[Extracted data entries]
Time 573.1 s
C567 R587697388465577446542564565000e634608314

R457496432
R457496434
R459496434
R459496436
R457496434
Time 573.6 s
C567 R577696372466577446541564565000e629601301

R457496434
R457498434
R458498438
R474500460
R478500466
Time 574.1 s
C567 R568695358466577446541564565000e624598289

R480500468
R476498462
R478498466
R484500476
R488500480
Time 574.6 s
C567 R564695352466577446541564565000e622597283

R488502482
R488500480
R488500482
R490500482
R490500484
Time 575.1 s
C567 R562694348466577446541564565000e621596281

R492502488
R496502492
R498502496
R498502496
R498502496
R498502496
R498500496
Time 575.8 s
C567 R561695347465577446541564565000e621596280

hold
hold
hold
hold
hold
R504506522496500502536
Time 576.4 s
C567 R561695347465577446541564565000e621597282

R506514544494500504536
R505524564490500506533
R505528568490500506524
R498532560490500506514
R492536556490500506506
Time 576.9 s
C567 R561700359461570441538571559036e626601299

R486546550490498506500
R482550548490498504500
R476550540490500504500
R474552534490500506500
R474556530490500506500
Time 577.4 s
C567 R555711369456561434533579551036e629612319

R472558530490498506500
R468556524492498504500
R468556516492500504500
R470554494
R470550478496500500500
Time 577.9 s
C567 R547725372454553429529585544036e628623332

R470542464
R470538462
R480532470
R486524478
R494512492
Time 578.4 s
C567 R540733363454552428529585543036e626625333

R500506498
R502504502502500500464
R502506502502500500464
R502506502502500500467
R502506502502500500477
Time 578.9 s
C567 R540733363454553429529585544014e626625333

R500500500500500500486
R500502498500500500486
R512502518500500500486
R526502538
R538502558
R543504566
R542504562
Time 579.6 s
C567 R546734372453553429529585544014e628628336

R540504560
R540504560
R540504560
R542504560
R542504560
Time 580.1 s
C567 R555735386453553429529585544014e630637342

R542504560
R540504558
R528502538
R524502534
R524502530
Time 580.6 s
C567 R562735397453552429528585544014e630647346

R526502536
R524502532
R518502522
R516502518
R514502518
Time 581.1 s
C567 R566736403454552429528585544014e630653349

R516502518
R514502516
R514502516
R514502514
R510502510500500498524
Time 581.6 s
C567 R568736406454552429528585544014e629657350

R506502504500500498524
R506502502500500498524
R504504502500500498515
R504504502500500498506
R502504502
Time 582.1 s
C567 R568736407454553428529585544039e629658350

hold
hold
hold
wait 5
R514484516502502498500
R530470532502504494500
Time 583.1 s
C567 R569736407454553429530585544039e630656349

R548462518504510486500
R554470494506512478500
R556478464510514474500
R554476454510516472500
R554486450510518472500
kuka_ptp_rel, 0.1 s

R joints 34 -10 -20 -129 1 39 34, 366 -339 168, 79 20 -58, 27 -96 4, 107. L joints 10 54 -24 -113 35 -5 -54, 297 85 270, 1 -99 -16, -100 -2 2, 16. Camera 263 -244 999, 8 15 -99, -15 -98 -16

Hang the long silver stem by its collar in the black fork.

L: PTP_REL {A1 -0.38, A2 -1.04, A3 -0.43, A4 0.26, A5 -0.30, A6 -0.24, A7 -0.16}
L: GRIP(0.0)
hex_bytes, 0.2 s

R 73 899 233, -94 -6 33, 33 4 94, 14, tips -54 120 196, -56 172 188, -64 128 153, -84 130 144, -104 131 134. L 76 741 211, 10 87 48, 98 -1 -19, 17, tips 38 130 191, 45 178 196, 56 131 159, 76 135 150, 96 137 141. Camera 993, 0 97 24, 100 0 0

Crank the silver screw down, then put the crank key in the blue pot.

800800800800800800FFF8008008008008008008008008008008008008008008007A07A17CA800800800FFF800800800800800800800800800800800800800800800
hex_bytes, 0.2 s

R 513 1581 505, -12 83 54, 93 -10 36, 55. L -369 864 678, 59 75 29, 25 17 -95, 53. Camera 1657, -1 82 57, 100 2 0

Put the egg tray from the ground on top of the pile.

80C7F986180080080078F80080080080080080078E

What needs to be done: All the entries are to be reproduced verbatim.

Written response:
Time 573.1 s
C567 R587697388465577446542564565000e634608314

R457496432
R457496434
R459496434
R459496436
R457496434
Time 573.6 s
C567 R577696372466577446541564565000e629601301

R457496434
R457498434
R458498438
R474500460
R478500466
Time 574.1 s
C567 R568695358466577446541564565000e624598289

R480500468
R476498462
R478498466
R484500476
R488500480
Time 574.6 s
C567 R564695352466577446541564565000e622597283

R488502482
R488500480
R488500482
R490500482
R490500484
Time 575.1 s
C567 R562694348466577446541564565000e621596281

R492502488
R496502492
R498502496
R498502496
R498502496
R498502496
R498500496
Time 575.8 s
C567 R561695347465577446541564565000e621596280

hold
hold
hold
hold
hold
R504506522496500502536
Time 576.4 s
C567 R561695347465577446541564565000e621597282

R506514544494500504536
R505524564490500506533
R505528568490500506524
R498532560490500506514
R492536556490500506506
Time 576.9 s
C567 R561700359461570441538571559036e626601299

R486546550490498506500
R482550548490498504500
R476550540490500504500
R474552534490500506500
R474556530490500506500
Time 577.4 s
C567 R555711369456561434533579551036e629612319

R472558530490498506500
R468556524492498504500
R468556516492500504500
R470554494
R470550478496500500500
Time 577.9 s
C567 R547725372454553429529585544036e628623332

R470542464
R470538462
R480532470
R486524478
R494512492
Time 578.4 s
C567 R540733363454552428529585543036e626625333

R500506498
R502504502502500500464
R502506502502500500464
R502506502502500500467
R502506502502500500477
Time 578.9 s
C567 R540733363454553429529585544014e626625333

R500500500500500500486
R500502498500500500486
R512502518500500500486
R526502538
R538502558
R543504566
R542504562
Time 579.6 s
C567 R546734372453553429529585544014e628628336

R540504560
R540504560
R540504560
R542504560
R542504560
Time 580.1 s
C567 R555735386453553429529585544014e630637342

R542504560
R540504558
R528502538
R524502534
R524502530
Time 580.6 s
C567 R562735397453552429528585544014e630647346

R526502536
R524502532
R518502522
R516502518
R514502518
Time 581.1 s
C567 R566736403454552429528585544014e630653349

R516502518
R514502516
R514502516
R514502514
R510502510500500498524
Time 581.6 s
C567 R568736406454552429528585544014e629657350

R506502504500500498524
R506502502500500498524
R504504502500500498515
R504504502500500498506
R502504502
Time 582.1 s
C567 R568736407454553428529585544039e629658350

hold
hold
hold
wait 5
R514484516502502498500
R530470532502504494500
Time 583.1 s
C567 R569736407454553429530585544039e630656349

R548462518504510486500
R554470494506512478500
R556478464510514474500
R554476454510516472500
R554486450510518472500
kuka_ptp_rel, 0.1 s

R joints 34 -10 -20 -129 1 39 34, 366 -339 168, 79 20 -58, 27 -96 4, 107. L joints 10 54 -24 -113 35 -5 -54, 297 85 270, 1 -99 -16, -100 -2 2, 16. Camera 263 -244 999, 8 15 -99, -15 -98 -16

Hang the long silver stem by its collar in the black fork.

L: PTP_REL {A1 -0.38, A2 -1.04, A3 -0.43, A4 0.26, A5 -0.30, A6 -0.24, A7 -0.16}
L: GRIP(0.0)
hex_bytes, 0.2 s

R 73 899 233, -94 -6 33, 33 4 94, 14, tips -54 120 196, -56 172 188, -64 128 153, -84 130 144, -104 131 134. L 76 741 211, 10 87 48, 98 -1 -19, 17, tips 38 130 191, 45 178 196, 56 131 159, 76 135 150, 96 137 141. Camera 993, 0 97 24, 100 0 0

Crank the silver screw down, then put the crank key in the blue pot.

800800800800800800FFF8008008008008008008008008008008008008008008007A07A17CA800800800FFF800800800800800800800800800800800800800800800
hex_bytes, 0.2 s

R 513 1581 505, -12 83 54, 93 -10 36, 55. L -369 864 678, 59 75 29, 25 17 -95, 53. Camera 1657, -1 82 57, 100 2 0

Put the egg tray from the ground on top of the pile.

80C7F986180080080078F80080080080080080078E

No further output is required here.